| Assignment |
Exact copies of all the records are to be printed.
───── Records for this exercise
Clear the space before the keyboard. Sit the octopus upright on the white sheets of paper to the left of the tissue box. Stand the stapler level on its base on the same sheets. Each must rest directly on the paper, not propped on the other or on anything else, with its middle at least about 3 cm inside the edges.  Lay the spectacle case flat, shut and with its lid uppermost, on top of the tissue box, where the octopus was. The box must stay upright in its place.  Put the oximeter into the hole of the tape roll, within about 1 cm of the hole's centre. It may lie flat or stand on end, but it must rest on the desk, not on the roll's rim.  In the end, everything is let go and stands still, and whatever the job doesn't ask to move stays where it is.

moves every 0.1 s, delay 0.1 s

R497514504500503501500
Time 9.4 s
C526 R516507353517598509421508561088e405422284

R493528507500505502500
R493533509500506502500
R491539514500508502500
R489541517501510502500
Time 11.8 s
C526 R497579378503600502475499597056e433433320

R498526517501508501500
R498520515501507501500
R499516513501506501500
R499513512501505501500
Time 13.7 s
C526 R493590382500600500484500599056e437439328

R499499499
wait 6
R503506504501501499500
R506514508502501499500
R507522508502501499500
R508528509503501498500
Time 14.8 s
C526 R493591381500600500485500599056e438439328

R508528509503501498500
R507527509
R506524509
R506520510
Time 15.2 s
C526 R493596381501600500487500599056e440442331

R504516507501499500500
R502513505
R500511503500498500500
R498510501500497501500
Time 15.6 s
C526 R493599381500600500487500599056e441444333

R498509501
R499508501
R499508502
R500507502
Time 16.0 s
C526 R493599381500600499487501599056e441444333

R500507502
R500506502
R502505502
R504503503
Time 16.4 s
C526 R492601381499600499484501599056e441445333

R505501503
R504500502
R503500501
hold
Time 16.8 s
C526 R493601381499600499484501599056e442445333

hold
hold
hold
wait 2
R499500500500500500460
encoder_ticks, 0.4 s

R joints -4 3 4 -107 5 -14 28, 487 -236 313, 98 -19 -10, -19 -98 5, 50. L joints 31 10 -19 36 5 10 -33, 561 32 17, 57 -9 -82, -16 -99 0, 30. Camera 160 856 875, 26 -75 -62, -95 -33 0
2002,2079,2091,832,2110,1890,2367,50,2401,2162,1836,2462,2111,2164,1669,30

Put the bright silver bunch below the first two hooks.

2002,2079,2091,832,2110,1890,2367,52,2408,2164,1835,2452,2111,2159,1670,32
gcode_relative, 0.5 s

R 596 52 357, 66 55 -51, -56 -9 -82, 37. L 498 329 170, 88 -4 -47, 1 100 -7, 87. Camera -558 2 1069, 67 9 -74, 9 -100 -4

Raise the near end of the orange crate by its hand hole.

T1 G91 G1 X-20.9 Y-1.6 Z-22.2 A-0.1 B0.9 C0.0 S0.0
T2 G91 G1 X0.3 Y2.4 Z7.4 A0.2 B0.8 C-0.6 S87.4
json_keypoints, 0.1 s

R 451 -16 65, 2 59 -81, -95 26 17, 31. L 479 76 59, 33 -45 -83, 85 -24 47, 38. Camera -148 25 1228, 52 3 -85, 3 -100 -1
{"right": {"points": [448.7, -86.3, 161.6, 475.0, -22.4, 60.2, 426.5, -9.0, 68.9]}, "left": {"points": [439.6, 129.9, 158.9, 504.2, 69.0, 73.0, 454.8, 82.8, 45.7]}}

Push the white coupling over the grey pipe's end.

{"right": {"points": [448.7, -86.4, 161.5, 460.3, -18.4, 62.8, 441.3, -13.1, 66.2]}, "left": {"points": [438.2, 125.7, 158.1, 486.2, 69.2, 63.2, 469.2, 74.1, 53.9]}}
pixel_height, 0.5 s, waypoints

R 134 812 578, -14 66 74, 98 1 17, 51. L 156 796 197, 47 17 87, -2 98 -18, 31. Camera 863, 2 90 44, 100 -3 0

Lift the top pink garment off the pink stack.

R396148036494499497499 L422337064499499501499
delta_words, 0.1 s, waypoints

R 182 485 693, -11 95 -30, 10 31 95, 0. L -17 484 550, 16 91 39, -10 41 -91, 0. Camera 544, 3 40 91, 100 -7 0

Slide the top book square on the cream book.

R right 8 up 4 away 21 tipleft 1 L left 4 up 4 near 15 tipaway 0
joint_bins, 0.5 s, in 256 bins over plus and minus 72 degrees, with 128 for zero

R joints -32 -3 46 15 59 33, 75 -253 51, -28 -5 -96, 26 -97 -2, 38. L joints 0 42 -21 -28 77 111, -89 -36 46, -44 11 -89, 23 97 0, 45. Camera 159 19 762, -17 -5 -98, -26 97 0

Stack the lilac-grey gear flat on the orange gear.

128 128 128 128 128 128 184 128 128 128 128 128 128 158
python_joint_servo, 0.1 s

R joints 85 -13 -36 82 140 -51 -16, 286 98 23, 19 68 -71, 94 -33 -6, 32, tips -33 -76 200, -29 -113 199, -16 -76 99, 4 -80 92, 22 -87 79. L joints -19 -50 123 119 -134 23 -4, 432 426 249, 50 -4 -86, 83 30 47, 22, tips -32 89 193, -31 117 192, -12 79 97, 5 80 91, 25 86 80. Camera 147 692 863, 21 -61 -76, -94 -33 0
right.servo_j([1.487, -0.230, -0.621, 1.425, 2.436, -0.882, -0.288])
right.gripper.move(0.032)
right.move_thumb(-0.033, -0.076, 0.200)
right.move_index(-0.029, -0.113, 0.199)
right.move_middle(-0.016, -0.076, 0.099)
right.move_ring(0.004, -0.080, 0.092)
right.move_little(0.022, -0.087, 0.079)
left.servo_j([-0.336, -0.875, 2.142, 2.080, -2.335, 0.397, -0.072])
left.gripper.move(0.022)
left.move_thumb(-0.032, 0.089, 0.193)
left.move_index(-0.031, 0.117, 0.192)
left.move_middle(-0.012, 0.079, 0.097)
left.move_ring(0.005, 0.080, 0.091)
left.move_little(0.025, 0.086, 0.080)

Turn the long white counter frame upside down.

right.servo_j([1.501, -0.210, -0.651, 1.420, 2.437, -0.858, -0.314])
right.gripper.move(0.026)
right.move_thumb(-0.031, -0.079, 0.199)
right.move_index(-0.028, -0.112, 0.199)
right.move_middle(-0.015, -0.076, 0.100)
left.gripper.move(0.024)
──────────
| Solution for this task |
Clear the space before the keyboard. Sit the octopus upright on the white sheets of paper to the left of the tissue box. Stand the stapler level on its base on the same sheets. Each must rest directly on the paper, not propped on the other or on anything else, with its middle at least about 3 cm inside the edges.  Lay the spectacle case flat, shut and with its lid uppermost, on top of the tissue box, where the octopus was. The box must stay upright in its place.  Put the oximeter into the hole of the tape roll, within about 1 cm of the hole's centre. It may lie flat or stand on end, but it must rest on the desk, not on the roll's rim.  In the end, everything is let go and stands still, and whatever the job doesn't ask to move stays where it is.

moves every 0.1 s, delay 0.1 s

R497514504500503501500
Time 9.4 s
C526 R516507353517598509421508561088e405422284

R493528507500505502500
R493533509500506502500
R491539514500508502500
R489541517501510502500
Time 11.8 s
C526 R497579378503600502475499597056e433433320

R498526517501508501500
R498520515501507501500
R499516513501506501500
R499513512501505501500
Time 13.7 s
C526 R493590382500600500484500599056e437439328

R499499499
wait 6
R503506504501501499500
R506514508502501499500
R507522508502501499500
R508528509503501498500
Time 14.8 s
C526 R493591381500600500485500599056e438439328

R508528509503501498500
R507527509
R506524509
R506520510
Time 15.2 s
C526 R493596381501600500487500599056e440442331

R504516507501499500500
R502513505
R500511503500498500500
R498510501500497501500
Time 15.6 s
C526 R493599381500600500487500599056e441444333

R498509501
R499508501
R499508502
R500507502
Time 16.0 s
C526 R493599381500600499487501599056e441444333

R500507502
R500506502
R502505502
R504503503
Time 16.4 s
C526 R492601381499600499484501599056e441445333

R505501503
R504500502
R503500501
hold
Time 16.8 s
C526 R493601381499600499484501599056e442445333

hold
hold
hold
wait 2
R499500500500500500460
encoder_ticks, 0.4 s

R joints -4 3 4 -107 5 -14 28, 487 -236 313, 98 -19 -10, -19 -98 5, 50. L joints 31 10 -19 36 5 10 -33, 561 32 17, 57 -9 -82, -16 -99 0, 30. Camera 160 856 875, 26 -75 -62, -95 -33 0
2002,2079,2091,832,2110,1890,2367,50,2401,2162,1836,2462,2111,2164,1669,30

Put the bright silver bunch below the first two hooks.

2002,2079,2091,832,2110,1890,2367,52,2408,2164,1835,2452,2111,2159,1670,32
gcode_relative, 0.5 s

R 596 52 357, 66 55 -51, -56 -9 -82, 37. L 498 329 170, 88 -4 -47, 1 100 -7, 87. Camera -558 2 1069, 67 9 -74, 9 -100 -4

Raise the near end of the orange crate by its hand hole.

T1 G91 G1 X-20.9 Y-1.6 Z-22.2 A-0.1 B0.9 C0.0 S0.0
T2 G91 G1 X0.3 Y2.4 Z7.4 A0.2 B0.8 C-0.6 S87.4
json_keypoints, 0.1 s

R 451 -16 65, 2 59 -81, -95 26 17, 31. L 479 76 59, 33 -45 -83, 85 -24 47, 38. Camera -148 25 1228, 52 3 -85, 3 -100 -1
{"right": {"points": [448.7, -86.3, 161.6, 475.0, -22.4, 60.2, 426.5, -9.0, 68.9]}, "left": {"points": [439.6, 129.9, 158.9, 504.2, 69.0, 73.0, 454.8, 82.8, 45.7]}}

Push the white coupling over the grey pipe's end.

{"right": {"points": [448.7, -86.4, 161.5, 460.3, -18.4, 62.8, 441.3, -13.1, 66.2]}, "left": {"points": [438.2, 125.7, 158.1, 486.2, 69.2, 63.2, 469.2, 74.1, 53.9]}}
pixel_height, 0.5 s, waypoints

R 134 812 578, -14 66 74, 98 1 17, 51. L 156 796 197, 47 17 87, -2 98 -18, 31. Camera 863, 2 90 44, 100 -3 0

Lift the top pink garment off the pink stack.

R396148036494499497499 L422337064499499501499
delta_words, 0.1 s, waypoints

R 182 485 693, -11 95 -30, 10 31 95, 0. L -17 484 550, 16 91 39, -10 41 -91, 0. Camera 544, 3 40 91, 100 -7 0

Slide the top book square on the cream book.

R right 8 up 4 away 21 tipleft 1 L left 4 up 4 near 15 tipaway 0
joint_bins, 0.5 s, in 256 bins over plus and minus 72 degrees, with 128 for zero

R joints -32 -3 46 15 59 33, 75 -253 51, -28 -5 -96, 26 -97 -2, 38. L joints 0 42 -21 -28 77 111, -89 -36 46, -44 11 -89, 23 97 0, 45. Camera 159 19 762, -17 -5 -98, -26 97 0

Stack the lilac-grey gear flat on the orange gear.

128 128 128 128 128 128 184 128 128 128 128 128 128 158
python_joint_servo, 0.1 s

R joints 85 -13 -36 82 140 -51 -16, 286 98 23, 19 68 -71, 94 -33 -6, 32, tips -33 -76 200, -29 -113 199, -16 -76 99, 4 -80 92, 22 -87 79. L joints -19 -50 123 119 -134 23 -4, 432 426 249, 50 -4 -86, 83 30 47, 22, tips -32 89 193, -31 117 192, -12 79 97, 5 80 91, 25 86 80. Camera 147 692 863, 21 -61 -76, -94 -33 0
right.servo_j([1.487, -0.230, -0.621, 1.425, 2.436, -0.882, -0.288])
right.gripper.move(0.032)
right.move_thumb(-0.033, -0.076, 0.200)
right.move_index(-0.029, -0.113, 0.199)
right.move_middle(-0.016, -0.076, 0.099)
right.move_ring(0.004, -0.080, 0.092)
right.move_little(0.022, -0.087, 0.079)
left.servo_j([-0.336, -0.875, 2.142, 2.080, -2.335, 0.397, -0.072])
left.gripper.move(0.022)
left.move_thumb(-0.032, 0.089, 0.193)
left.move_index(-0.031, 0.117, 0.192)
left.move_middle(-0.012, 0.079, 0.097)
left.move_ring(0.005, 0.080, 0.091)
left.move_little(0.025, 0.086, 0.080)

Turn the long white counter frame upside down.

right.servo_j([1.501, -0.210, -0.651, 1.420, 2.437, -0.858, -0.314])
right.gripper.move(0.026)
right.move_thumb(-0.031, -0.079, 0.199)
right.move_index(-0.028, -0.112, 0.199)
right.move_middle(-0.015, -0.076, 0.100)
left.gripper.move(0.024)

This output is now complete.